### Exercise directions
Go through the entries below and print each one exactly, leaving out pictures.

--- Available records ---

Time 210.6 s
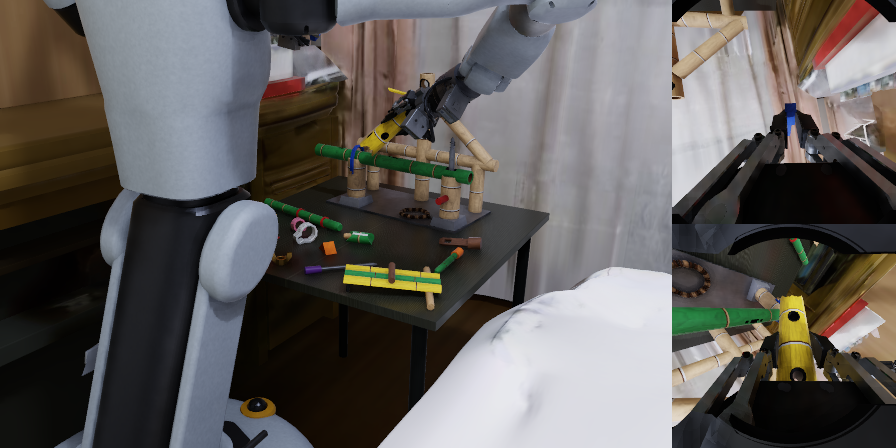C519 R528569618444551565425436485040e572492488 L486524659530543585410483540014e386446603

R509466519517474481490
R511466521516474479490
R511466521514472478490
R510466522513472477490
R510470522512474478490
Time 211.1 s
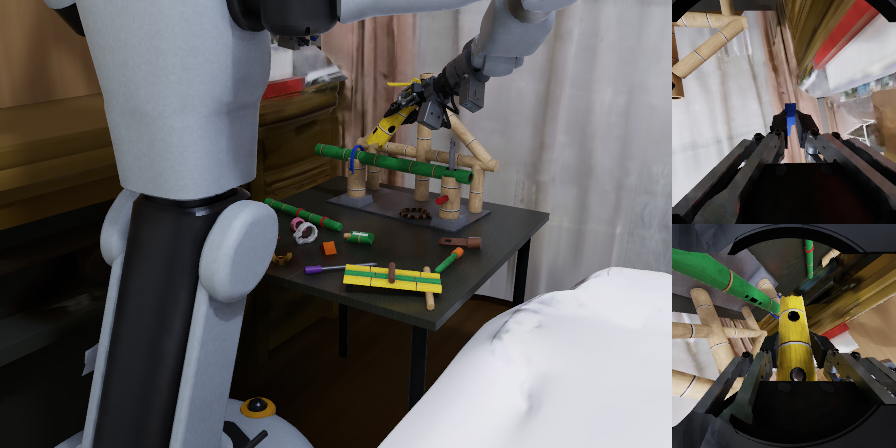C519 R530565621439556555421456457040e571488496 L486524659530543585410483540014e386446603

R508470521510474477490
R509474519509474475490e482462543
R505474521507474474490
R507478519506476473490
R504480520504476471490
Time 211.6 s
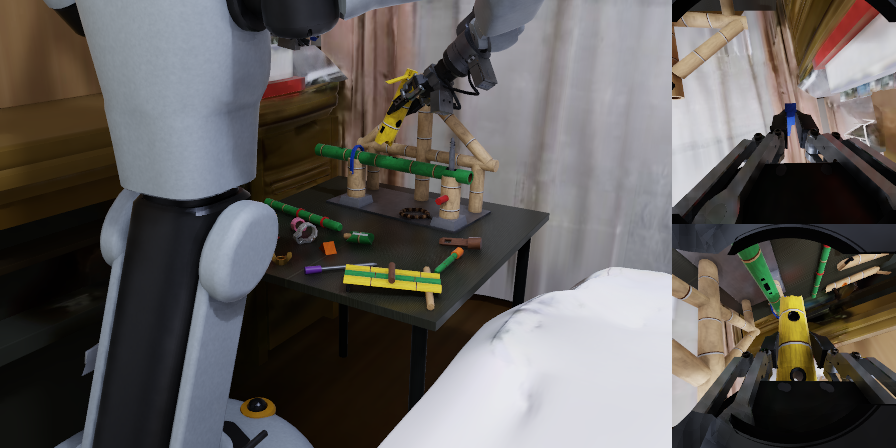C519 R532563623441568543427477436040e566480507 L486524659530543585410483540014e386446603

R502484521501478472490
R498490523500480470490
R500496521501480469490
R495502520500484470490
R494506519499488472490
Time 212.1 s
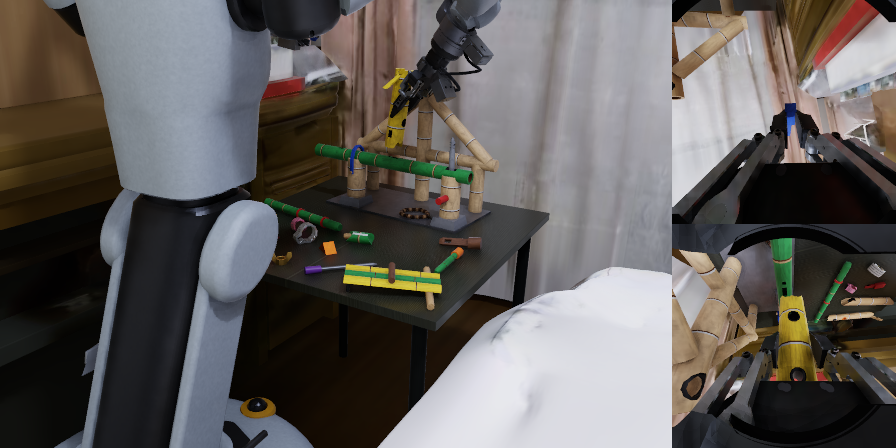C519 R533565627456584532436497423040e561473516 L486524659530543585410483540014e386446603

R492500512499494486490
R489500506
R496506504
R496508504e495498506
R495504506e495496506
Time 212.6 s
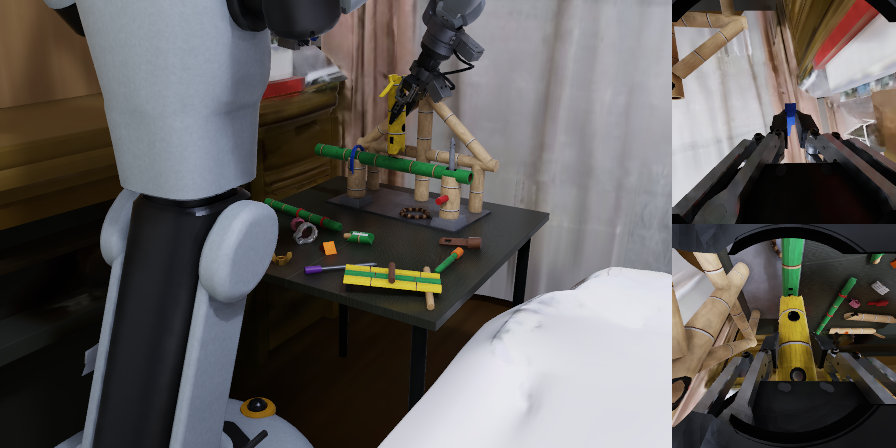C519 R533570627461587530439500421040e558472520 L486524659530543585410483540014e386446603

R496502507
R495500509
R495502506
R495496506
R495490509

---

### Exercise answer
Time 210.6 s
C519 R528569618444551565425436485040e572492488 L486524659530543585410483540014e386446603

R509466519517474481490
R511466521516474479490
R511466521514472478490
R510466522513472477490
R510470522512474478490
Time 211.1 s
C519 R530565621439556555421456457040e571488496 L486524659530543585410483540014e386446603

R508470521510474477490
R509474519509474475490e482462543
R505474521507474474490
R507478519506476473490
R504480520504476471490
Time 211.6 s
C519 R532563623441568543427477436040e566480507 L486524659530543585410483540014e386446603

R502484521501478472490
R498490523500480470490
R500496521501480469490
R495502520500484470490
R494506519499488472490
Time 212.1 s
C519 R533565627456584532436497423040e561473516 L486524659530543585410483540014e386446603

R492500512499494486490
R489500506
R496506504
R496508504e495498506
R495504506e495496506
Time 212.6 s
C519 R533570627461587530439500421040e558472520 L486524659530543585410483540014e386446603

R496502507
R495500509
R495502506
R495496506
R495490509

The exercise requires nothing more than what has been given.